Cardiovascular disease (CVD) is the leading cause of death in Europe and costs the economy nearly
€ 200 billion each year. Consequently, there is an urgent need for reliable diagnostic tests which identify patients at risk of CVD, so they can be given the appropriate treatment at an earlier stage, increasing their chance of survival and reducing the cost burden of administering unnecessary treatment. Perfusion, the flow of blood and hence oxygen, is essential to the functioning of the heart, and reduced perfusion, or ischemia, is an early marker of CVD. Accurately measuring perfusion can indicate areas with inadequate blood supply, and therefore patients at risk.
However, the current ‘gold standard’ for accurately quantifying cardiac perfusion is through invasive measurements with catheters which is both costly and has undesirable side-effects. There are non-invasive medical imaging modalities, such as Positron Emission Tomography (PET), Magnetic Resonance Imaging (MRI) and Computed tomography (CT), from which a perfusion measurement can be determined. From the image acquired, a cardiac perfusion map is derived which is used to make clinical decisions. The results can vary significantly between imaging techniques and indeed within the same imaging technique applied at different centres. In addition it can take years of experience to accurately diagnose a patient based on a perfusion map as it is hard to detect small changes in blood flow visually.
The EMPIR project Perfusimaging (15HLT05) developed physical standards and data analysis tools, applicable to a range of imaging modalities to support traceability and reliability of clinical data. NPL led the part of the project on data analysis and uncertainty quantification, which included developing a method to classify patients into diseased or not-diseased groups accounting for uncertainty associated with perfusion measurements. Accounting for measurement uncertainty can help make clinical decisions with more confidence, especially in the case of borderline patients where the diagnosis is not clear, and to quantify the risk associated with the misdiagnosis of a patient.
There are a number of steps involved in generating a perfusion map – from patient preparation to data analysis – each associated with potential sources of uncertainty. Information about the uncertainties associated with perfusion measurements is not usually taken into account when patients are diagnosed, which can be detrimental to the decision-making process. Using uncertainty information can help to quantify the risk of misdiagnosis of patients, especially in borderline cases. If the risk is found to be high, a clinician can then order further tests rather than relying on a single measured value of blood perfusion where the uncertainty is unquantified.

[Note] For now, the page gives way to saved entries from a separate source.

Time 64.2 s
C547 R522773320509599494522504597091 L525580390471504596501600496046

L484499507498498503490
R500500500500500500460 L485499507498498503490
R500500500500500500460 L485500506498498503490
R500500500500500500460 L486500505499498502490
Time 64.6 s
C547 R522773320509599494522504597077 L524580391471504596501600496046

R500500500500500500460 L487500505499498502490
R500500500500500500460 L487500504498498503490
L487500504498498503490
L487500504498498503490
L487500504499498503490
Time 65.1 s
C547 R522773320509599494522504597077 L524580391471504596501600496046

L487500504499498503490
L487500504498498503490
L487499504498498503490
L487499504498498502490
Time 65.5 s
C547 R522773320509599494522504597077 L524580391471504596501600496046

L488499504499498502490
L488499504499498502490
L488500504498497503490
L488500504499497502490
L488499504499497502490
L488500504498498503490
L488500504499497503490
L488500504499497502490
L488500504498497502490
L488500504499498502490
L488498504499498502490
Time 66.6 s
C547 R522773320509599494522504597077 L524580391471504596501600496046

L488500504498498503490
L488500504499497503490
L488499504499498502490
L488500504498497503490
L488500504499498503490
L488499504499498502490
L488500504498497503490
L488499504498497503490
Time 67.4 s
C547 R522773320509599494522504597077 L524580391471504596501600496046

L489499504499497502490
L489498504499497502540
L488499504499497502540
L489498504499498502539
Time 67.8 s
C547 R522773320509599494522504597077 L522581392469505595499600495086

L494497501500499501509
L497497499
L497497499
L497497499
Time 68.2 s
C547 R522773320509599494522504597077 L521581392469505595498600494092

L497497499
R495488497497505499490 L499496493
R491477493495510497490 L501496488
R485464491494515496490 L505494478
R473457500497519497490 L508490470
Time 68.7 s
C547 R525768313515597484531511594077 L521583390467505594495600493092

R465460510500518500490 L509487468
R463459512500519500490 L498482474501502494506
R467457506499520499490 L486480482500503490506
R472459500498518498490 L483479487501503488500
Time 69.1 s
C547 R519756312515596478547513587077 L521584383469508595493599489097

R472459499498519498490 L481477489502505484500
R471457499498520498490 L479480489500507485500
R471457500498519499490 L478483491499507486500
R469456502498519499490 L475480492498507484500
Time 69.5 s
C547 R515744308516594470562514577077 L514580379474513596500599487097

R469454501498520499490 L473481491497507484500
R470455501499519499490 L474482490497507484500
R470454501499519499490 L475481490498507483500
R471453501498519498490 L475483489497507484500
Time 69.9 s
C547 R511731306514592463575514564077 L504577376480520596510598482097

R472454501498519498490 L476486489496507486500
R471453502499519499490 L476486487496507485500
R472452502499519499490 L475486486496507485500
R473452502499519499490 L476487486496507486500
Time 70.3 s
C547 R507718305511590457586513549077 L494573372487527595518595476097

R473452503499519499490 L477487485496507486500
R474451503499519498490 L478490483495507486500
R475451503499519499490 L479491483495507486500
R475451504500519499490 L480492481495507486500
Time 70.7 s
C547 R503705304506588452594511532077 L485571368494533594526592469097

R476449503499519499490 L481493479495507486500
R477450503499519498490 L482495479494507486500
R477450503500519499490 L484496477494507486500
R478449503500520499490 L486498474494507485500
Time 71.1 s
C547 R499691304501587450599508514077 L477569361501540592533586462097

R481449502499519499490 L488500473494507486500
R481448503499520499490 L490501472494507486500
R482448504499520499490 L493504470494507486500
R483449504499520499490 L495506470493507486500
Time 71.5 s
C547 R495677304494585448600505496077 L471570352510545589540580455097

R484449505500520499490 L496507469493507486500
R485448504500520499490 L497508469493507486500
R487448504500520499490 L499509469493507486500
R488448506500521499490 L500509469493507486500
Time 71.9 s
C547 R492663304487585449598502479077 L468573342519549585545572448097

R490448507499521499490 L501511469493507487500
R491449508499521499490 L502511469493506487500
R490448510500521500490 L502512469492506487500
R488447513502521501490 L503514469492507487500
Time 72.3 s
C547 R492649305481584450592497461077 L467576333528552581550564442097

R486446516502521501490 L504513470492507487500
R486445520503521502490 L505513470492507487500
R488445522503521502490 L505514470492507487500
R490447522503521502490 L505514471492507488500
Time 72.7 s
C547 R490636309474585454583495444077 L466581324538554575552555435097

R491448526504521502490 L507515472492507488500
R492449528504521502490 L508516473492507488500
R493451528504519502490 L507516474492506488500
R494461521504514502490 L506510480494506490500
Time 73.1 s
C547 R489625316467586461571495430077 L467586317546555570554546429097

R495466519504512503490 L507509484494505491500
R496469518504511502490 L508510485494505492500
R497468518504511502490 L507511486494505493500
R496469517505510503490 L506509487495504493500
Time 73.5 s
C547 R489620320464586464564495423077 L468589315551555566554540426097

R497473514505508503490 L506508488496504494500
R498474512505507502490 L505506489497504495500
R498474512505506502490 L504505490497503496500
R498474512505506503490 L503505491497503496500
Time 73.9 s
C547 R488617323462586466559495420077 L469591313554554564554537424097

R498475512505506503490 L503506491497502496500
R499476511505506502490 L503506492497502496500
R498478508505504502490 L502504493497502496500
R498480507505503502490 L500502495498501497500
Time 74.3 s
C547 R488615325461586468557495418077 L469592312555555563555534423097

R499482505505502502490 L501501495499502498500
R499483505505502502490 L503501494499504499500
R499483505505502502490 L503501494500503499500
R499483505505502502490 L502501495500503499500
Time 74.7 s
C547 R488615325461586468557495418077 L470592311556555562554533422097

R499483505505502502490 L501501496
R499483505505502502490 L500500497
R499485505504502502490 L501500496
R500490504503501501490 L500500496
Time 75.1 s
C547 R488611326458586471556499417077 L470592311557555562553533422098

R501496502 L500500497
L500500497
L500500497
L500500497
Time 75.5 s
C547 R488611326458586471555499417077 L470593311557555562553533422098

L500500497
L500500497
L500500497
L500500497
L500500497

A risk-based decision-making framework was developed which looked at the extent of myocardial perfusion defects and reflected the uncertainty in the myocardial perfusion values. By combining patient data and expert insights, this framework could:
- Help less experienced clinicians make better decisions regarding patient health
- Serve as a starting point for further clinical investigation
- Be used as a screening to categorise patients so that the most severe cases can be prioritised on the clinical list
Working with senior scientists and clinicians, a decision-making framework based on the general principles of conformity assessment was developed. It was used to classify patients as diseased or not diseased with a level of confidence reflecting the measurement uncertainty associated with the perfusion measurements. If a decision is considered to be high risk or inconclusive, a clinician can then order further tests to support and improve the diagnosis of the patient.
The decision-making framework was applied to clinical data from patients participating in a cardiac PET perfusion study at the Turku PET Centre in Finland, as a first step towards applying metrology practices to improve confidence in clinical decision making.